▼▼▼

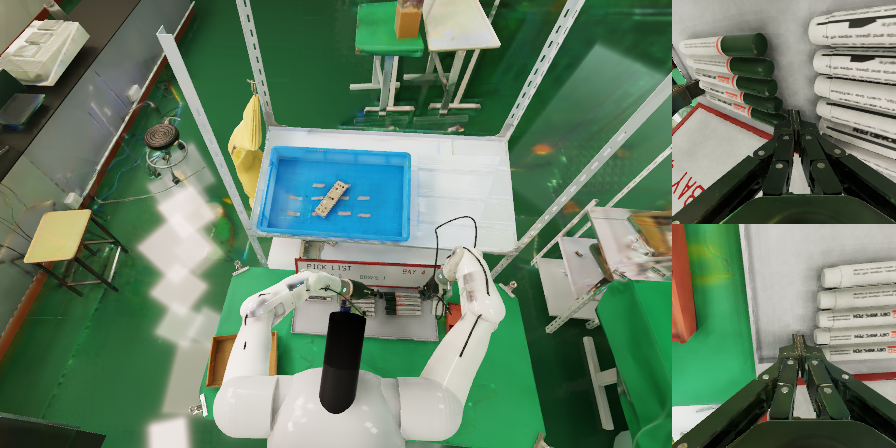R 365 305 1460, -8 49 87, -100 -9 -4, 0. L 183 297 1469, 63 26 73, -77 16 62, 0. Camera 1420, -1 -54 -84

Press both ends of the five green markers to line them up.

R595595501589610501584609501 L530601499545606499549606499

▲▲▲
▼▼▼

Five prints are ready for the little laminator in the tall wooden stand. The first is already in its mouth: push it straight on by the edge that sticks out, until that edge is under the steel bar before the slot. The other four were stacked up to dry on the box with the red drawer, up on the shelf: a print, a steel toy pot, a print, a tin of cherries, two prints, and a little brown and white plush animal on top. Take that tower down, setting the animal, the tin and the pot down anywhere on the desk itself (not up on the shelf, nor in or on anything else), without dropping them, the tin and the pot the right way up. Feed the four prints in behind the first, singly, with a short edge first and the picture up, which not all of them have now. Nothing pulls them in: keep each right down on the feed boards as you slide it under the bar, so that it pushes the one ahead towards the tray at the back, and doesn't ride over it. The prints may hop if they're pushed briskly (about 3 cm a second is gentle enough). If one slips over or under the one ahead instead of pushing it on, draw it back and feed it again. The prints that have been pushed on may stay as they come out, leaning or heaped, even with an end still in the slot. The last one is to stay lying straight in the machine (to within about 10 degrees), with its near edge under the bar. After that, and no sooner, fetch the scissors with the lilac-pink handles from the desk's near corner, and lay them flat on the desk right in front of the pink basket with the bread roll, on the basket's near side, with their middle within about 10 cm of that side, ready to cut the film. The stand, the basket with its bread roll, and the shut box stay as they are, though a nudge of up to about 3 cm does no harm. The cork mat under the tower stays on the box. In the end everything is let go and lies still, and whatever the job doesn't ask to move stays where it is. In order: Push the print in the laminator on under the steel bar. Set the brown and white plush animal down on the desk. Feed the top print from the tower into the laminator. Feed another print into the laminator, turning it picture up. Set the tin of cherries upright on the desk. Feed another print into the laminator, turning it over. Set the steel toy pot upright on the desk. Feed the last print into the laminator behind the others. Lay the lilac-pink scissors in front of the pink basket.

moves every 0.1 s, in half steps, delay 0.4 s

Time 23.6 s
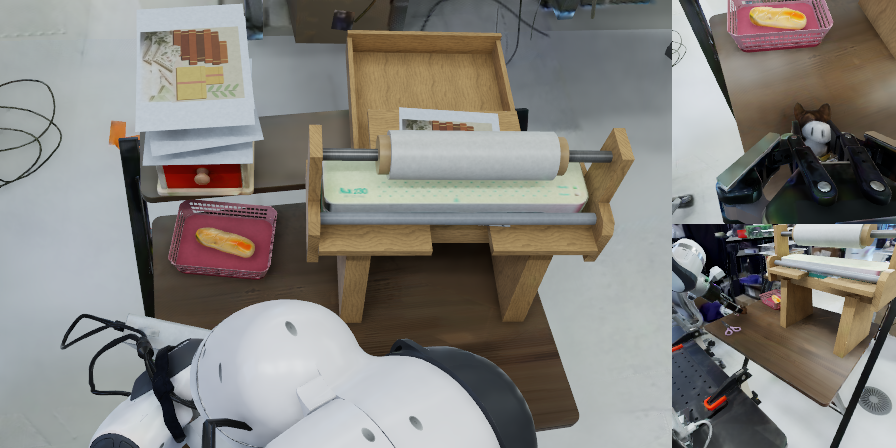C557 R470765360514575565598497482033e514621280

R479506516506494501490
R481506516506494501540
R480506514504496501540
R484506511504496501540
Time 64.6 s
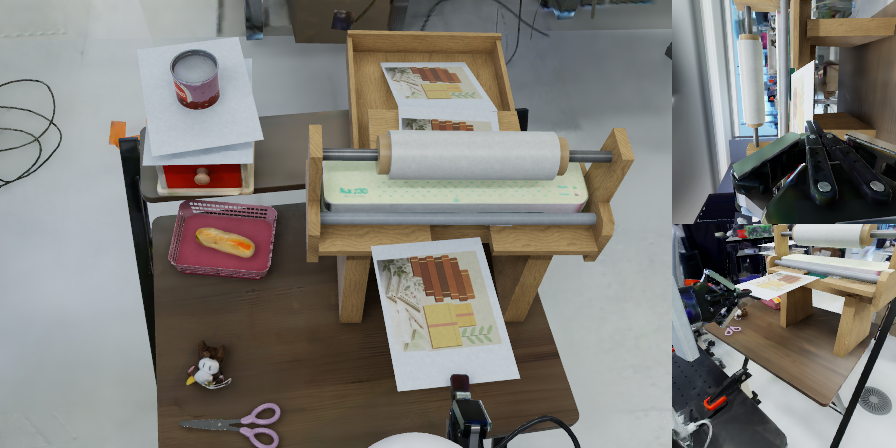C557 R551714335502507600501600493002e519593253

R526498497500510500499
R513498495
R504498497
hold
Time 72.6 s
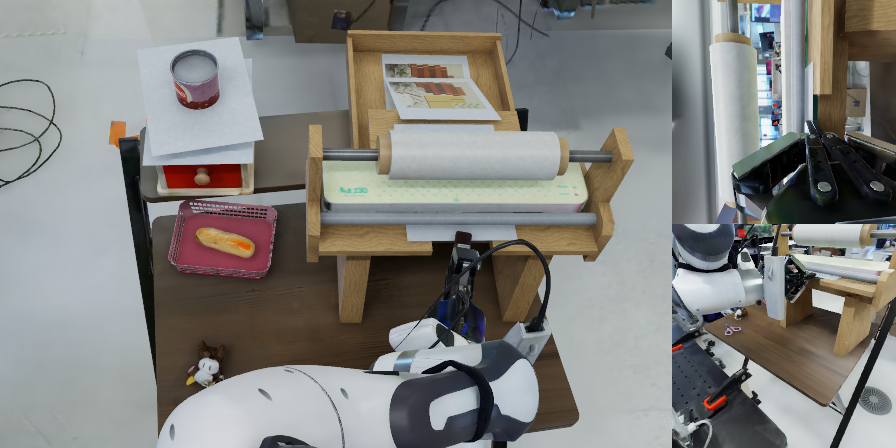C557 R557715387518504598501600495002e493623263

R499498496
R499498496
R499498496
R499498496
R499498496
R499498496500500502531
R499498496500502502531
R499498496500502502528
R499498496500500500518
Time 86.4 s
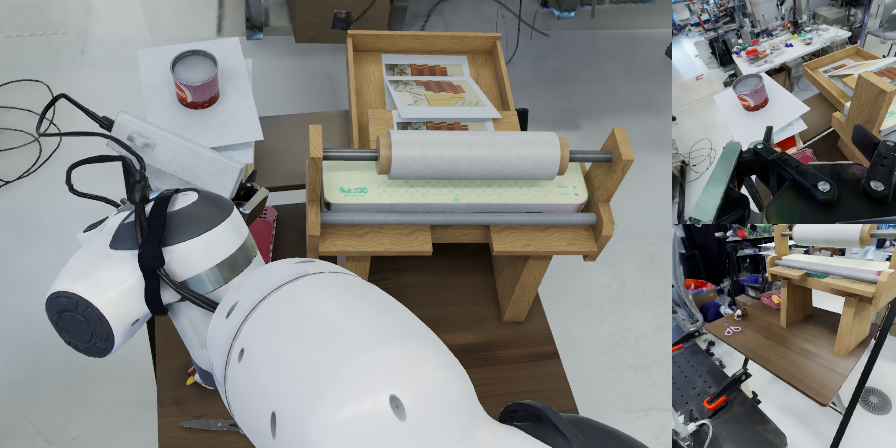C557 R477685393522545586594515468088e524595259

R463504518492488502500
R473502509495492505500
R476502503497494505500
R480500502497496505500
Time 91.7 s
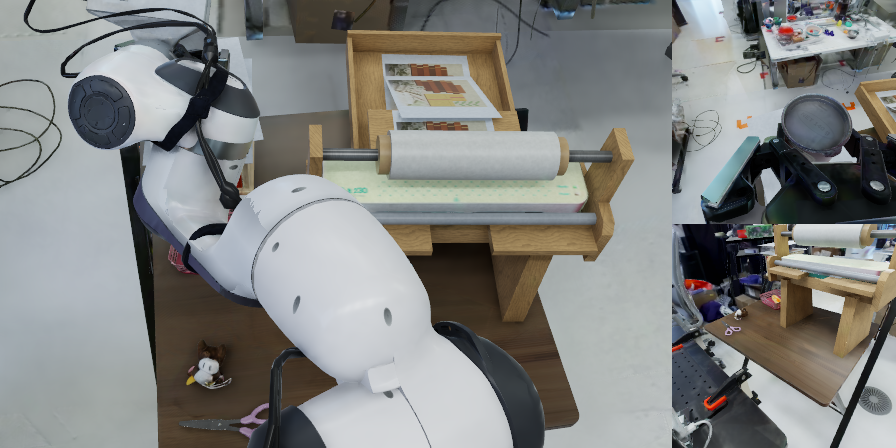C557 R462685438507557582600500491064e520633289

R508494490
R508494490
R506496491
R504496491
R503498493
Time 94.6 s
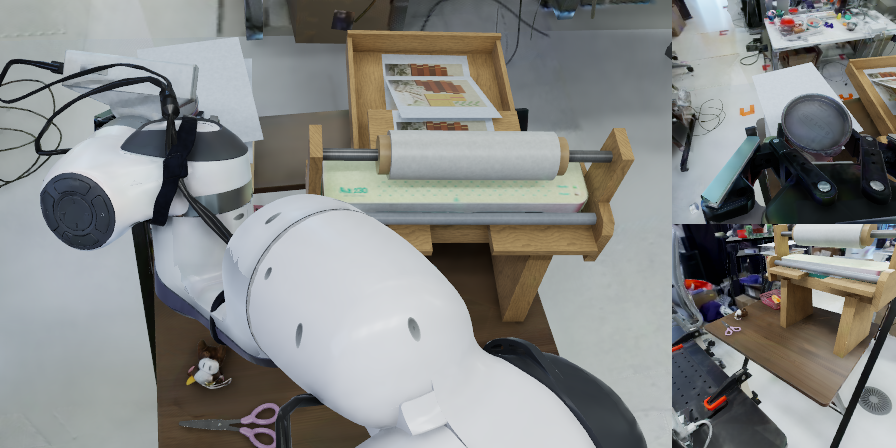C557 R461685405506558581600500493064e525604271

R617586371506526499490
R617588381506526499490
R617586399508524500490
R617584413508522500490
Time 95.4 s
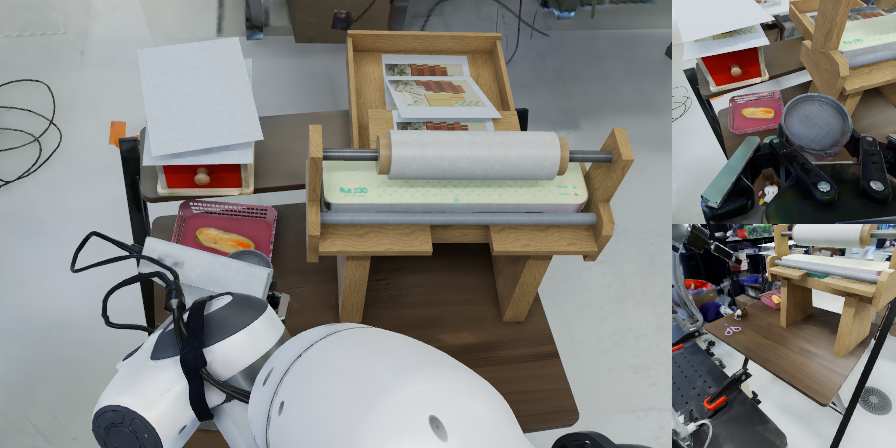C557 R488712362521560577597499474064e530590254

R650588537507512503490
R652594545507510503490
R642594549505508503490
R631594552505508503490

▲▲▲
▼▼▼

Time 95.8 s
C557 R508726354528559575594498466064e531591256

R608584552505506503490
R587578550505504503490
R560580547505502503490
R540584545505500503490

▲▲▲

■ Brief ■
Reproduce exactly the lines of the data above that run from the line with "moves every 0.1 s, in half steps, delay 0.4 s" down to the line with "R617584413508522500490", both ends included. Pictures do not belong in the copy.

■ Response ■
moves every 0.1 s, in half steps, delay 0.4 s

Time 23.6 s
C557 R470765360514575565598497482033e514621280

R479506516506494501490
R481506516506494501540
R480506514504496501540
R484506511504496501540
Time 64.6 s
C557 R551714335502507600501600493002e519593253

R526498497500510500499
R513498495
R504498497
hold
Time 72.6 s
C557 R557715387518504598501600495002e493623263

R499498496
R499498496
R499498496
R499498496
R499498496
R499498496500500502531
R499498496500502502531
R499498496500502502528
R499498496500500500518
Time 86.4 s
C557 R477685393522545586594515468088e524595259

R463504518492488502500
R473502509495492505500
R476502503497494505500
R480500502497496505500
Time 91.7 s
C557 R462685438507557582600500491064e520633289

R508494490
R508494490
R506496491
R504496491
R503498493
Time 94.6 s
C557 R461685405506558581600500493064e525604271

R617586371506526499490
R617588381506526499490
R617586399508524500490
R617584413508522500490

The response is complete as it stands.